In 2016, the company listed at $1 and finished up 25% at $1.25 on day one, which says some smarties saw the light early! And two years later, there was a huge coup when Kim Kardashian tweeted that she’d added Afterpay to her sites to make purchasing easier.

And that has been these two guys’ strengths — they’ve understood their potential customers, which their rivals — banks and credit card companies — totally missed.

These guys have pulled off a $39 billion deal for a company they’ve grown successfully over a mere seven years, which will mean the US-owned company Square, started by founder and CEO of Twitter, Jack Dorsey, will absorb the company.

The shares will still be listed here but also on the US stock market and Anthony and Nick will get $2.7 billion in Square stock.

The AFR summed up the deal in a nutshell: “The bid was all-scrip, valued Afterpay at $US29 billion (A$39 billion), would see its shareholders own 18.5 per cent of the combined group and, after a tough few days for both companies’ shares, valued Afterpay at a 30.6 per cent premium to its last close.”

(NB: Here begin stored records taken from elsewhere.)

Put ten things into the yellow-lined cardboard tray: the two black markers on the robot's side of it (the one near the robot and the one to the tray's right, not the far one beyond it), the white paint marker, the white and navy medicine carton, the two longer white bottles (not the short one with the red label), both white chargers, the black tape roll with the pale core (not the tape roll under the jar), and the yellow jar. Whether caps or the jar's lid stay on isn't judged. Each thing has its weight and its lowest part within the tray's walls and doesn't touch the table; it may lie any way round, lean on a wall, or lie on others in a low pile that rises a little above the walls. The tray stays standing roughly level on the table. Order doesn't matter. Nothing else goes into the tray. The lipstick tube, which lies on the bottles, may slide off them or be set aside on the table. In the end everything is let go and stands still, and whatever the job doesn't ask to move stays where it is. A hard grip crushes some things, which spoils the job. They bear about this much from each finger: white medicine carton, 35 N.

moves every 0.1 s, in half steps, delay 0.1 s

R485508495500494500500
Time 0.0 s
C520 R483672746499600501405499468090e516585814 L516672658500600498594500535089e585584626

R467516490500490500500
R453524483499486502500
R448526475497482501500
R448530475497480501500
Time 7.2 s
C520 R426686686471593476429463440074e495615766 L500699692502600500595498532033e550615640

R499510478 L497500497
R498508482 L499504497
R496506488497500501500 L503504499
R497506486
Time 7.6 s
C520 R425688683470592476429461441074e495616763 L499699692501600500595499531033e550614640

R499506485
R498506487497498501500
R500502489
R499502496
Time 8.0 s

Company to company, the deal is done but it has to get regulatory approval here and in Spain. And who knows, another offer could come along.

Square is a company of the future and is well known here through its little white square terminal you often see in small shops. It has been in the business of offering small business loans. Clearly the Square-Afterpay tie up brings a big database of small business merchants together.

Eisen and Molner not only put the ‘buy now pay later’ business on the map along with the guys at Zip Co, they’ve shown the Americans how to do it. In fact, Australia leads the world in this BNPL space.

Attracting a business rock star like Jack Dorsey shows what gold medal performers these two guys are, but it’s not just a story about them. This seven-year old business started from scratch has made a lot of its staff, family, friends and many Aussie shareholders richer because of what these two guys have done.

And it has raised the value of its rival Zip Co, whose share price rose 9.04% yesterday to $7.24. And this whole BNPL success story has left me with mixed, albeit positive feelings.

On May 29 last year I asked the question what stocks might become the new WAAAX stocks and I came up with the ZEET stocks.

WAAAX stood for our hi-tech big performers — Wisetech, Afterpay, Appen, Altium and Xero. These had been trailblazers and I suggested Zip, Elmo Software, EML Payments and Tyro could eventually be star performers.

Zip has been the best performer since May 29 — up 93% — but Afterpay has put on 142%, but I have to admit I’m not complaining!

The interesting question is whether Zip Co becomes a target for a US rival of Square, as Zip owns the US-based BNPL company Quadpay, which has been a bullet performer in the States.

There could also be synergies between Tyro and Zip, as Square is a rival to Tyro in the merchant space. The plot thickens. But the best bit is great Aussie businesses and absolute champion performers are getting their rewards/medals for working hard and aspiring to be best-of-breed!